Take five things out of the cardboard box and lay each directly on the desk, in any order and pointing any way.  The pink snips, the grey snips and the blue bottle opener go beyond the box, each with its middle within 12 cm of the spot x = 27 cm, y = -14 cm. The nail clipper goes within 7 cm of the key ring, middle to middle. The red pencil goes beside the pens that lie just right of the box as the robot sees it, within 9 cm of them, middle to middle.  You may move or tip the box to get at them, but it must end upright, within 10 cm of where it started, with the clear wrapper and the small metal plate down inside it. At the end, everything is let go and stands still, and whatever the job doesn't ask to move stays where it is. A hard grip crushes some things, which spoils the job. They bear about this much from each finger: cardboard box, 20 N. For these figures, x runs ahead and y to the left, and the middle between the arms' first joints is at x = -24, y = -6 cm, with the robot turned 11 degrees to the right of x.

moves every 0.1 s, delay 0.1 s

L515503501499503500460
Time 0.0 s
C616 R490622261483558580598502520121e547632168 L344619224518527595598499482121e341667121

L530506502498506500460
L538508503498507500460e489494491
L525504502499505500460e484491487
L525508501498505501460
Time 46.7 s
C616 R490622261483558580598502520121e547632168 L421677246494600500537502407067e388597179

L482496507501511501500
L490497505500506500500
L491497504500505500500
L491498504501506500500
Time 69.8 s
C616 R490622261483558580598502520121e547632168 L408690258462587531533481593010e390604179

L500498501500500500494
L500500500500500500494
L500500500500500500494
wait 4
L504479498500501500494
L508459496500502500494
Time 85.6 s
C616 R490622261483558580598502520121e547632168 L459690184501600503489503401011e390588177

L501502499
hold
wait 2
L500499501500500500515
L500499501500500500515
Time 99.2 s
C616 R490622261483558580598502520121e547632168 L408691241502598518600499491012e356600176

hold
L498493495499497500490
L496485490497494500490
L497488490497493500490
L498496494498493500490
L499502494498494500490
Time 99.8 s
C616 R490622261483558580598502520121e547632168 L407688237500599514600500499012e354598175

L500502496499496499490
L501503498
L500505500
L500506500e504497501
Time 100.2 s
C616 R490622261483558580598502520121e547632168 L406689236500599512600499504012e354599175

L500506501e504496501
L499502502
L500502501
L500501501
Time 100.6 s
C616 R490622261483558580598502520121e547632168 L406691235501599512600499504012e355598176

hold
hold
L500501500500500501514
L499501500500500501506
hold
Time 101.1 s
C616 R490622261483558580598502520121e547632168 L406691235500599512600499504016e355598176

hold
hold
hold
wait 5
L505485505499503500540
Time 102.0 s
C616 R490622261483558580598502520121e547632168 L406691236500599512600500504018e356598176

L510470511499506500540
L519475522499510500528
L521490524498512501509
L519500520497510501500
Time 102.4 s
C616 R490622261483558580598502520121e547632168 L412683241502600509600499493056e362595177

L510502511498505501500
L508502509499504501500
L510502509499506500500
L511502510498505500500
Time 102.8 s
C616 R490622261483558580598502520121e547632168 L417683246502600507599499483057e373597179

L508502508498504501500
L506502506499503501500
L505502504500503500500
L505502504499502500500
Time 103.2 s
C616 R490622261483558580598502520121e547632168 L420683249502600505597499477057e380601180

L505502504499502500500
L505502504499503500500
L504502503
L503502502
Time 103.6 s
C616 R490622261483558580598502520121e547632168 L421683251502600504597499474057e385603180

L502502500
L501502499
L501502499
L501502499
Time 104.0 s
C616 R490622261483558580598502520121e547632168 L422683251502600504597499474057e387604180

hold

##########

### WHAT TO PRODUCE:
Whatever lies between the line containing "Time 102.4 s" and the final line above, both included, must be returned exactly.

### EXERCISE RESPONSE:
Time 102.4 s
C616 R490622261483558580598502520121e547632168 L412683241502600509600499493056e362595177

L510502511498505501500
L508502509499504501500
L510502509499506500500
L511502510498505500500
Time 102.8 s
C616 R490622261483558580598502520121e547632168 L417683246502600507599499483057e373597179

L508502508498504501500
L506502506499503501500
L505502504500503500500
L505502504499502500500
Time 103.2 s
C616 R490622261483558580598502520121e547632168 L420683249502600505597499477057e380601180

L505502504499502500500
L505502504499503500500
L504502503
L503502502
Time 103.6 s
C616 R490622261483558580598502520121e547632168 L421683251502600504597499474057e385603180

L502502500
L501502499
L501502499
L501502499
Time 104.0 s
C616 R490622261483558580598502520121e547632168 L422683251502600504597499474057e387604180

hold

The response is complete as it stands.